Безумие! Будто я позволю покуситься на особу королевской крови, даже для того, чтобы отомстить. Мой муж должен быть так же неприкосновенен, как я сама. Особа королевской крови священна, как божество. Будто кто-то, обладай он хоть половиной ума, затеет такой нелепый заговор. Только глупец станет взрывать весь дом, чтобы убить одного человека, когда того можно легко задушить подушкой, пока он храпит пьяный! Будто Ботвелл, умнейший и опаснейший человек в Шотландии, задействовал бы полдюжины подручных и несколько бочек пороха, когда хватило бы темной ночи и острого ножа.
И наконец, самое худшее: они говорят, что в награду за это неумелое убийство я сбежала с убийцей, графом Ботвеллом, зачала в прелюбодейской похоти ребенка, вышла замуж по любви и объявила войну своему собственному народу из одного злодейства.
Ни в чем этом я не виновна, как и в убийстве. Такова простая правда, и те, кто не может в нее поверить, уже решились ненавидеть меня за мое богатство, красоту, за мою веру или за то, что я рождена для величия. Все обвинения – лишь черный навет, calomnie vile. Полный вздор – повторять ее слово в слово, как собираются делать следователи Елизаветы. Крайнее скудоумие – делать из всего этого официальное расследование. Посмей кто сказать, что Елизавета нарушила целомудрие с Робертом Дадли или кем-то еще из полудюжины мужчин, кого приписывала ей молва за всю ее бесстыдную жизнь, начиная с ее собственного отчима Томаса Сеймура, когда она была еще девчонкой, его потащат к мировому судье, а потом к кузнецу, чтобы тот вырезал ему язык.

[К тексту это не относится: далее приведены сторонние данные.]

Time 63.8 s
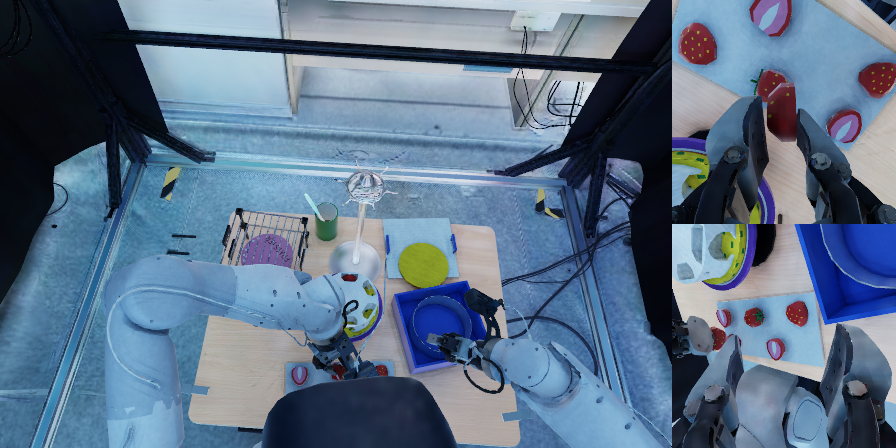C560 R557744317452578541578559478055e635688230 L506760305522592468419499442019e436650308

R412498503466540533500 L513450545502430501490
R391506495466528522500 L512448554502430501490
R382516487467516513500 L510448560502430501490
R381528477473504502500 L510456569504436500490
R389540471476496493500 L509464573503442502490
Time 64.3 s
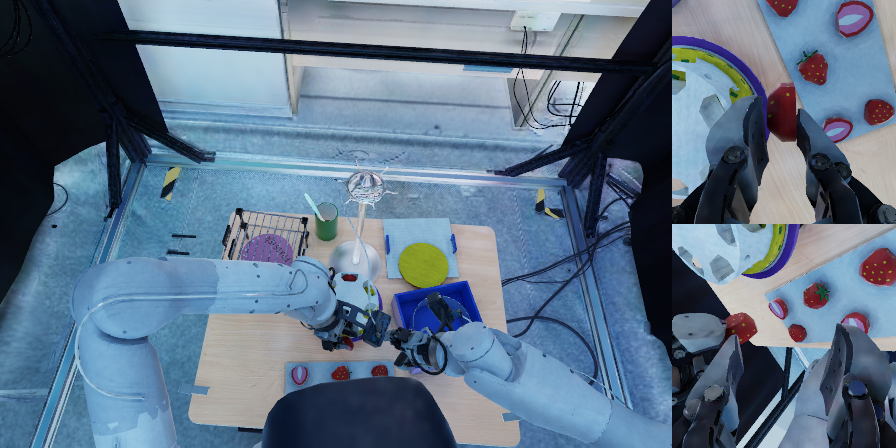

Это верно, так и подобает поступать с преступниками. Честь королевы не должны пятнать пересудами. Королева должна казаться совершенной.
Но скажи кто, что я не целомудренна, – такая же королева, такая же помазанница божья, как и она, королевской крови с обеих сторон, чем она похвалиться не может, – и пожалуйста, повторяй это в Вестминстерском дворце перед любыми собравшимися, и это будет называться свидетельством.

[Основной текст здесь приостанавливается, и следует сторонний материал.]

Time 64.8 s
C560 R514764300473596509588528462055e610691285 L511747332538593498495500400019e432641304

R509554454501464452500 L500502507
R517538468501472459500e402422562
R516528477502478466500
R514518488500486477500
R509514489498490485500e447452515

Ну почему она такая безмозглая, почему позволяет сплетничать о королеве? Она что, не видит, что, разрешая чернить меня, вредит не только мне, но и моему званию, а оно такое же, как у нее? Пренебрежение ко мне заставит потускнеть и ее блеск. Нам обеим следует защищать свое положение.

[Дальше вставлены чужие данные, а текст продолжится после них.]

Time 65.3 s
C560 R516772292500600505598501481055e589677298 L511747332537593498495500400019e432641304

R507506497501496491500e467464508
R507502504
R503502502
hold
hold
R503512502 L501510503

Я королева, а к королевам прилагаются другие правила. Как женщине, мне приходилось выносить такое, что я, как королева, даже не произнесу вслух. Я не унижусь, чтобы признать, что со мною такое случалось. Да, меня похитили, меня заключили в тюрьму, меня изнасиловали – но я никогда, никогда на это не пожалуюсь. Я королева, и личность моя должна быть неприкосновенна, тело мое всегда свято, мое присутствие священно. Откажусь ли я от этих могучих чар ради того, чтобы стенать о своих обидах? Променяю ли величие на радость от слов сочувствия? Предпочту ли повелевать, или захочу поплакать о своих бедах? Стану отдавать приказы или рыдать возле очага с другими ущемленными женщинами?
Разумеется. Ответ на это прост. Bien sûr. Никто никогда не должен меня жалеть. Меня можно любить, или ненавидеть, или бояться. Но я не позволю никому себя жалеть. Конечно, когда меня спросят: «Был ли Ботвелл груб с тобой?» – я ничего не отвечу, вовсе ничего, ни единого слова. Королева не жалуется, что с ней дурно обошлись. Королева отрицает, что такое может случиться. Я не могу позволить, чтобы у меня отняли меня саму, не могу уронить свое достоинство. Со мной могли обходиться дурно, но я всегда буду это отрицать. Сижу я на троне или облачена в лохмотья, я все равно королева. Я не из простолюдинов, которым приходится надеяться, что заслужат право ходить в бархате, или всю жизнь носить домотканое. Я выше простых мужчин и женщин всех сословий. Я посвящена, я избрана Богом. Как можно быть таким тупым, чтобы этого не понимать? Я могла бы быть худшей из женщин, но все равно осталась бы королевой. Могла бы кувыркаться с дюжиной итальянских секретарей, с целым полком ботвеллов и всем им писать любовные стихи, и все равно осталась бы королевой.